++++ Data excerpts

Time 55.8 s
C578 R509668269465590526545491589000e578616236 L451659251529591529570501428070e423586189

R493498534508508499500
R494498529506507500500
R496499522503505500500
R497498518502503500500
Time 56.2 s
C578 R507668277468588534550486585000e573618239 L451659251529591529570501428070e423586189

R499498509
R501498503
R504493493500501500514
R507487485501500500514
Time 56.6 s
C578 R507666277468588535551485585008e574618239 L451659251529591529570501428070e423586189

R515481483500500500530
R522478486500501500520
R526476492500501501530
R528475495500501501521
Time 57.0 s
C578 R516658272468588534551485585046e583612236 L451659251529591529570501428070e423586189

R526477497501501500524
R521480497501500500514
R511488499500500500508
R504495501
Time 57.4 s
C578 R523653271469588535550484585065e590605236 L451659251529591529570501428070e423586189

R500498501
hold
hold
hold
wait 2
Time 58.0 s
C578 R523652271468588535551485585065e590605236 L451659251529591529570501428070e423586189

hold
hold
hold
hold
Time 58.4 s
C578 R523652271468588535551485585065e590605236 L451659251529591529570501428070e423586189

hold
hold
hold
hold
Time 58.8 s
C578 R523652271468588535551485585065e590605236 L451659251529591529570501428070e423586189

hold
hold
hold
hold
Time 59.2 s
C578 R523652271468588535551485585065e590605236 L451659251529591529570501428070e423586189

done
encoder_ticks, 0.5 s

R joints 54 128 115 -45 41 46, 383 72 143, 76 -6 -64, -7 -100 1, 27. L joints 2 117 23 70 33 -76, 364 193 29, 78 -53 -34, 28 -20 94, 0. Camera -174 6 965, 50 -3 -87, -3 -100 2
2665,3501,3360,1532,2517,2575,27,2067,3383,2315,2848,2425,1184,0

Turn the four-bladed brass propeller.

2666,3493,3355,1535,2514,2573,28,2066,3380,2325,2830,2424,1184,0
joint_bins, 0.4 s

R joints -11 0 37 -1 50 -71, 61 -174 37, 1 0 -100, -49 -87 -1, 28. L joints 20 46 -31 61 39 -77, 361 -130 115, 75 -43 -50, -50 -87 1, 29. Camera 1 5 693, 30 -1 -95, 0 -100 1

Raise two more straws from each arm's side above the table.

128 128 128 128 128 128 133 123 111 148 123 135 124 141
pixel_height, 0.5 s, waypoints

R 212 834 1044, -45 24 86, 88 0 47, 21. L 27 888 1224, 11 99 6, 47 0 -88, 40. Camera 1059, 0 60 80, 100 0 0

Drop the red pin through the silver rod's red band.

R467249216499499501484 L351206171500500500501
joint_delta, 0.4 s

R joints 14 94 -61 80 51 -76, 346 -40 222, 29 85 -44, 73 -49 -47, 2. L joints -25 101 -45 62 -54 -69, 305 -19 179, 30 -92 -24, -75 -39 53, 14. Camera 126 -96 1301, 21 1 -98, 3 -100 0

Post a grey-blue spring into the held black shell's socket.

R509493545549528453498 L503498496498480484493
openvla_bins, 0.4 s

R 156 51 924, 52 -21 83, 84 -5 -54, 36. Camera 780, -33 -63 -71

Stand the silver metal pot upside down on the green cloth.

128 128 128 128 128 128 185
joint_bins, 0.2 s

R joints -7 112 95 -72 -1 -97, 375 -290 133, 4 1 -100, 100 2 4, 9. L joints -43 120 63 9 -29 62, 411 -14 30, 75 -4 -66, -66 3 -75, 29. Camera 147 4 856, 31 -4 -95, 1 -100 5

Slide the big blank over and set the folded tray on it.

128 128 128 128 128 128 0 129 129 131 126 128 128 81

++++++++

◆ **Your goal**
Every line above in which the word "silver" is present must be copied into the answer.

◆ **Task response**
Drop the red pin through the silver rod's red band.
Stand the silver metal pot upside down on the green cloth.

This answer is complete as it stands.